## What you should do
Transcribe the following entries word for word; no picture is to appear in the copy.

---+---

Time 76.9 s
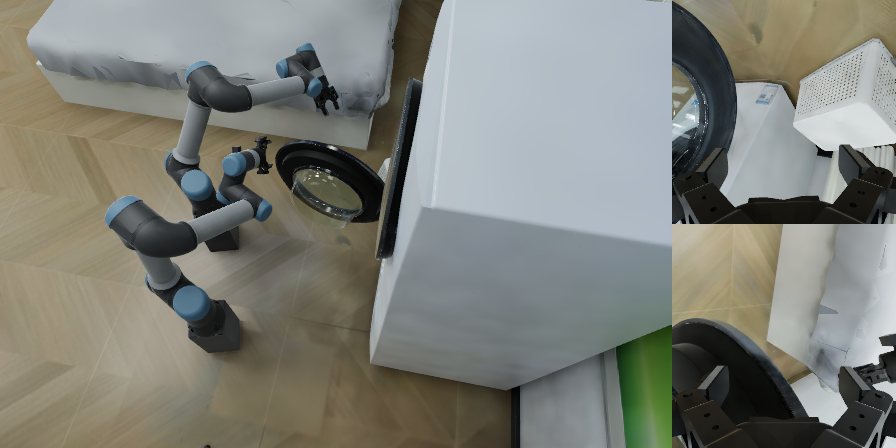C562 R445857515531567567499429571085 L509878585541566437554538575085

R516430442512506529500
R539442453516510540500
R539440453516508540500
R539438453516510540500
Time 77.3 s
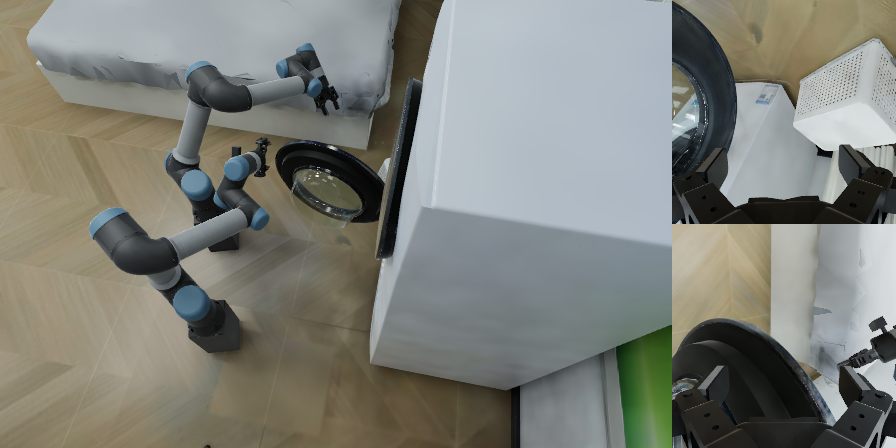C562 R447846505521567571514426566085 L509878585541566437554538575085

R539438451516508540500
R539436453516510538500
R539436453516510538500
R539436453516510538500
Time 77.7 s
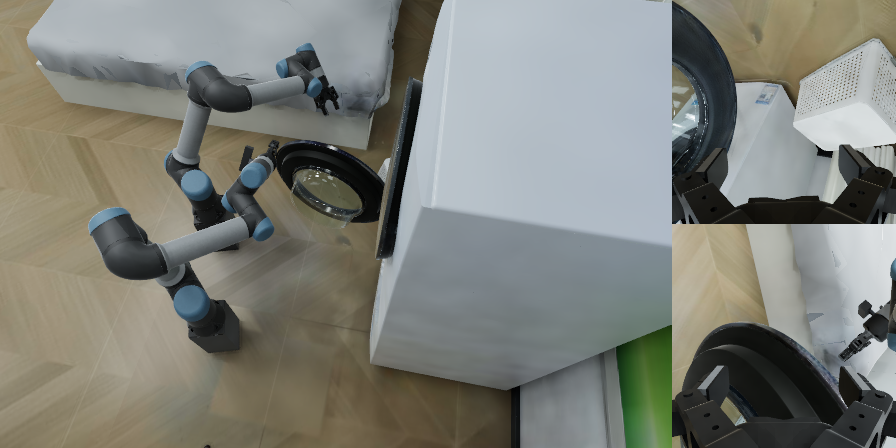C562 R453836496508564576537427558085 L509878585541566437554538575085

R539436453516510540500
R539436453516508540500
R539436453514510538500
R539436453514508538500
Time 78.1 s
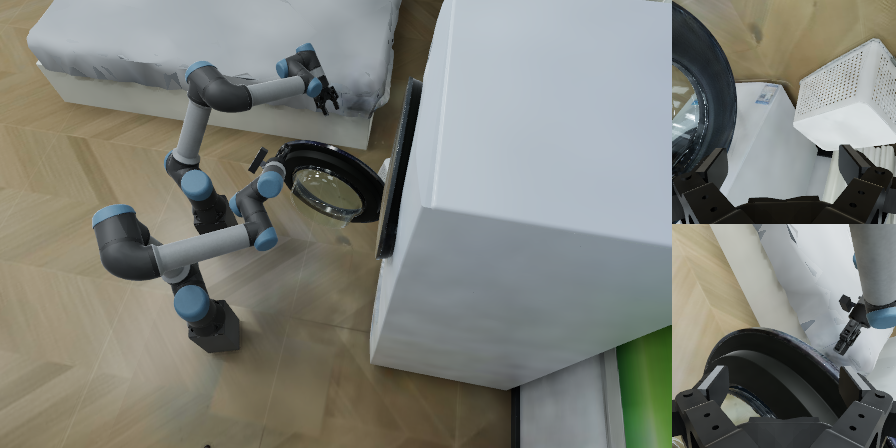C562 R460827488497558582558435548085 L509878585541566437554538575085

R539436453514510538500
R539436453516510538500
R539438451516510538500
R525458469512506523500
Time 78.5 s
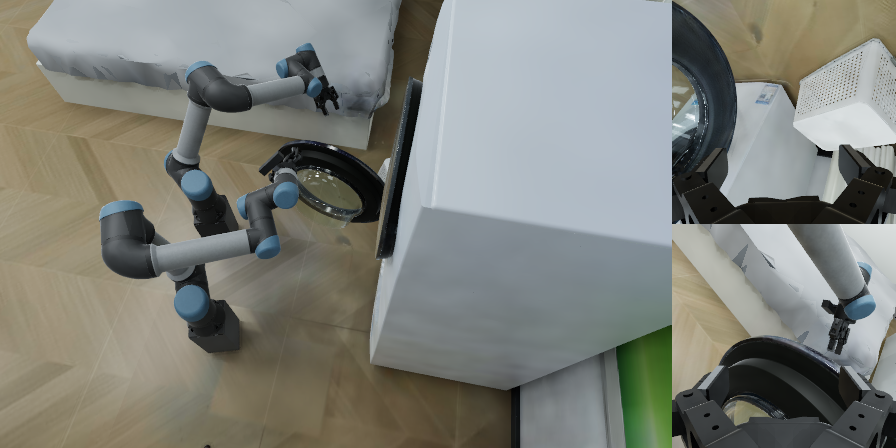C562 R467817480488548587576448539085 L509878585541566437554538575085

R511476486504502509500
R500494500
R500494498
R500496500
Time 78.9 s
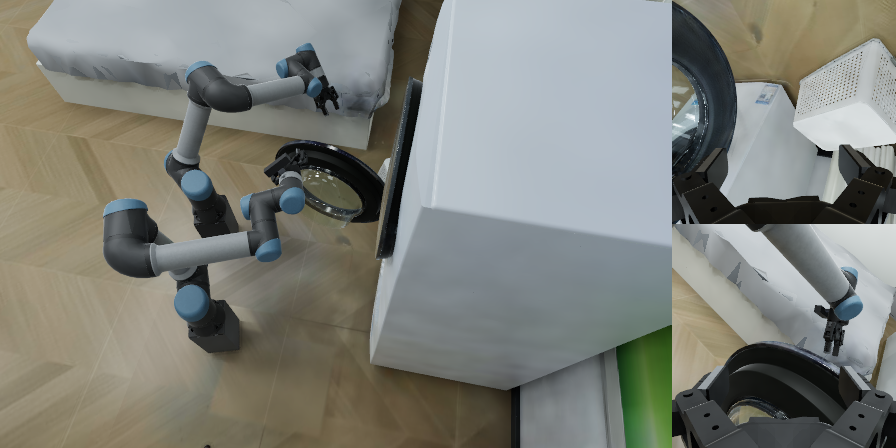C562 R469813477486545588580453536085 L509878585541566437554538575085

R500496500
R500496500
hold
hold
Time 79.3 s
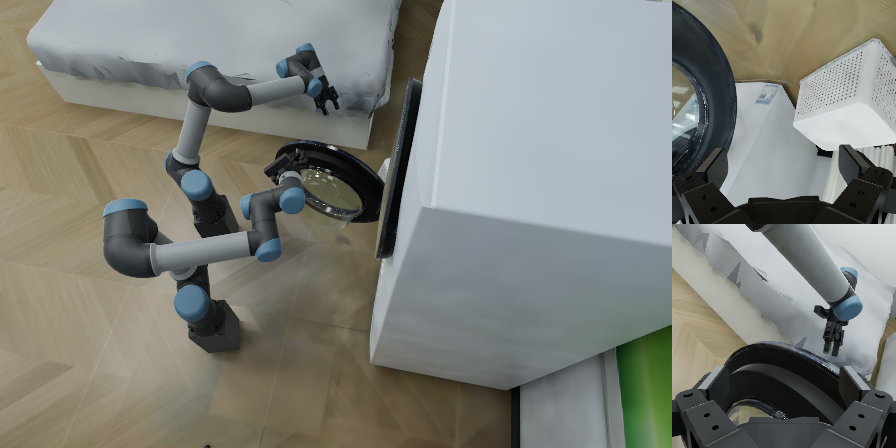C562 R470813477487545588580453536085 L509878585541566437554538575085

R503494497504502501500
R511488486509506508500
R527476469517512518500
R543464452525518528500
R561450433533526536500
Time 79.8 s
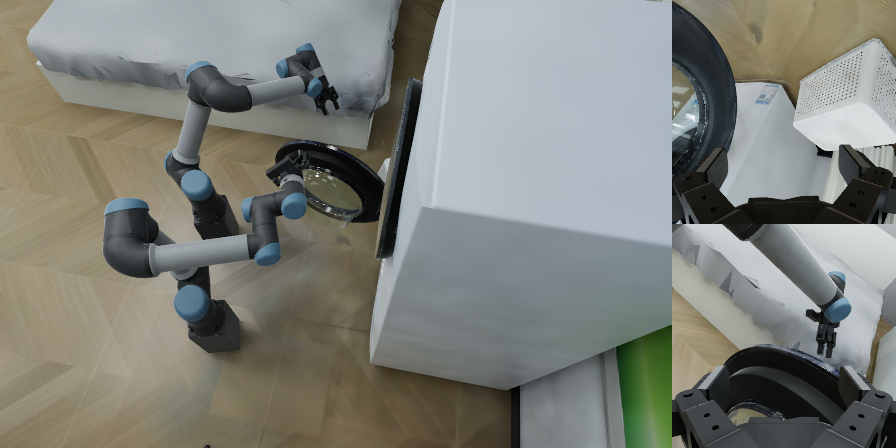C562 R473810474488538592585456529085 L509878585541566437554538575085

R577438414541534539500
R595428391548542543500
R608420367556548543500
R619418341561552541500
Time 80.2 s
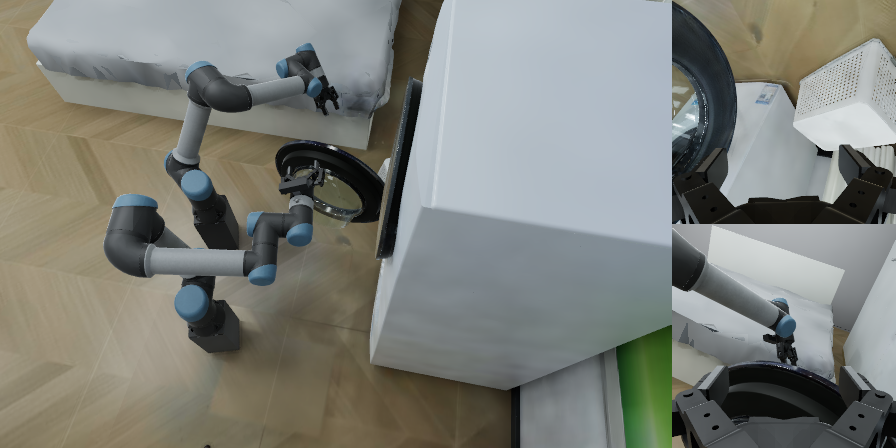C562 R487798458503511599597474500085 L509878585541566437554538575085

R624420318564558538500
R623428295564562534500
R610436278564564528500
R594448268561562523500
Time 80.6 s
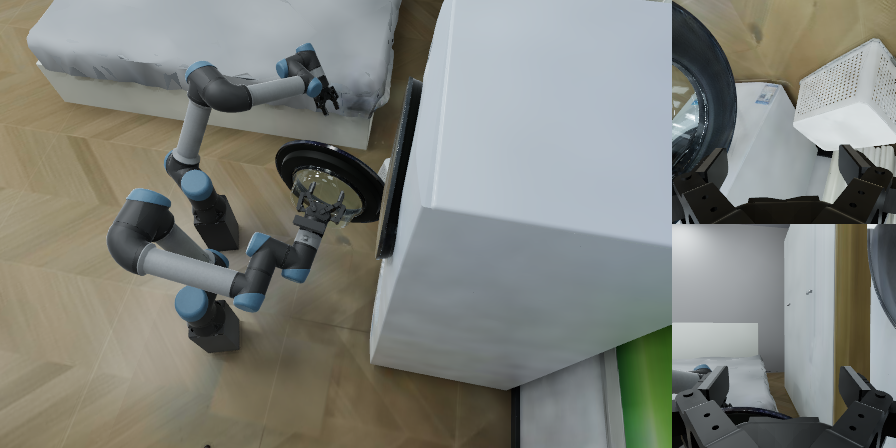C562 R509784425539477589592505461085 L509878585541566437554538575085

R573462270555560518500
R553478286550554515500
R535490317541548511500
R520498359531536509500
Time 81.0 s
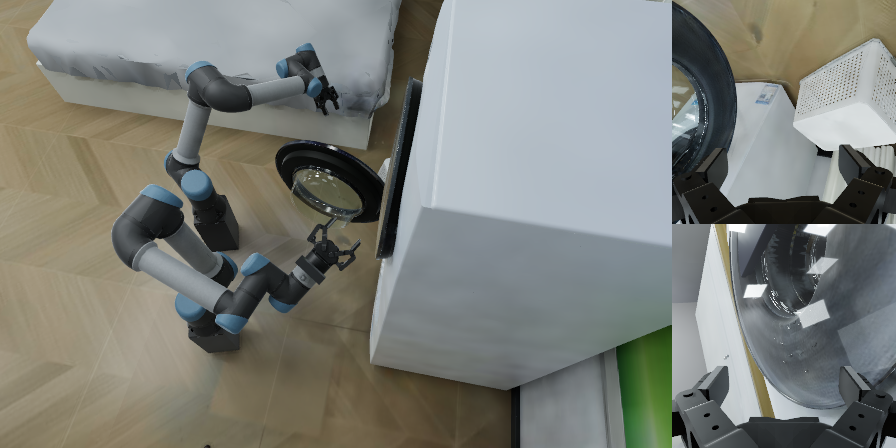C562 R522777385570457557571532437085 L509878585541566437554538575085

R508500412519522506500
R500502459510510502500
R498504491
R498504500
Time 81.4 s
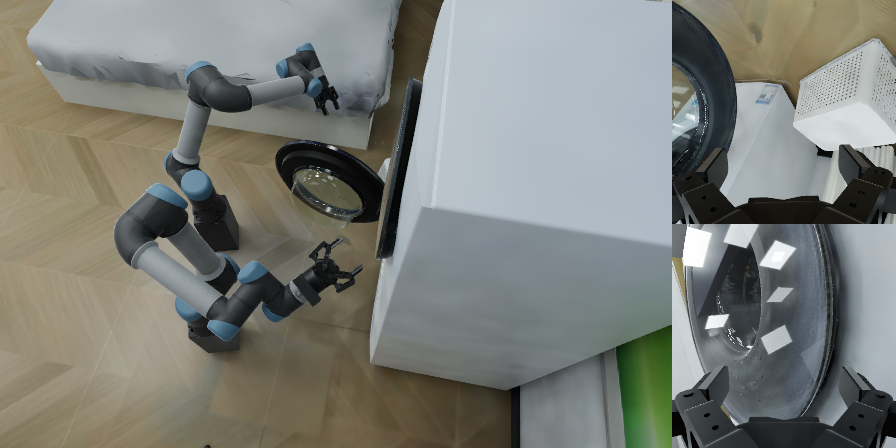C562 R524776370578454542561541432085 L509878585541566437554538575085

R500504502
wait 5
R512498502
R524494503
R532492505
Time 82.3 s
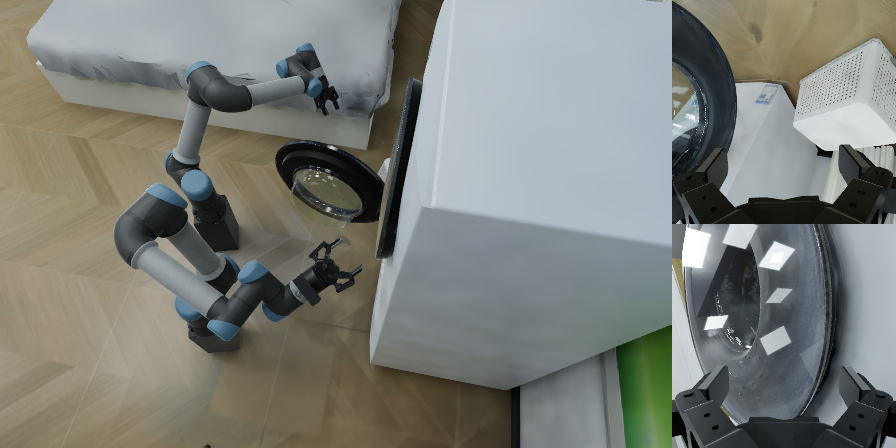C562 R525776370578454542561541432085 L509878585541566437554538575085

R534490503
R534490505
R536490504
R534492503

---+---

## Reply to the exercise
Time 76.9 s
C562 R445857515531567567499429571085 L509878585541566437554538575085

R516430442512506529500
R539442453516510540500
R539440453516508540500
R539438453516510540500
Time 77.3 s
C562 R447846505521567571514426566085 L509878585541566437554538575085

R539438451516508540500
R539436453516510538500
R539436453516510538500
R539436453516510538500
Time 77.7 s
C562 R453836496508564576537427558085 L509878585541566437554538575085

R539436453516510540500
R539436453516508540500
R539436453514510538500
R539436453514508538500
Time 78.1 s
C562 R460827488497558582558435548085 L509878585541566437554538575085

R539436453514510538500
R539436453516510538500
R539438451516510538500
R525458469512506523500
Time 78.5 s
C562 R467817480488548587576448539085 L509878585541566437554538575085

R511476486504502509500
R500494500
R500494498
R500496500
Time 78.9 s
C562 R469813477486545588580453536085 L509878585541566437554538575085

R500496500
R500496500
hold
hold
Time 79.3 s
C562 R470813477487545588580453536085 L509878585541566437554538575085

R503494497504502501500
R511488486509506508500
R527476469517512518500
R543464452525518528500
R561450433533526536500
Time 79.8 s
C562 R473810474488538592585456529085 L509878585541566437554538575085

R577438414541534539500
R595428391548542543500
R608420367556548543500
R619418341561552541500
Time 80.2 s
C562 R487798458503511599597474500085 L509878585541566437554538575085

R624420318564558538500
R623428295564562534500
R610436278564564528500
R594448268561562523500
Time 80.6 s
C562 R509784425539477589592505461085 L509878585541566437554538575085

R573462270555560518500
R553478286550554515500
R535490317541548511500
R520498359531536509500
Time 81.0 s
C562 R522777385570457557571532437085 L509878585541566437554538575085

R508500412519522506500
R500502459510510502500
R498504491
R498504500
Time 81.4 s
C562 R524776370578454542561541432085 L509878585541566437554538575085

R500504502
wait 5
R512498502
R524494503
R532492505
Time 82.3 s
C562 R525776370578454542561541432085 L509878585541566437554538575085

R534490503
R534490505
R536490504
R534492503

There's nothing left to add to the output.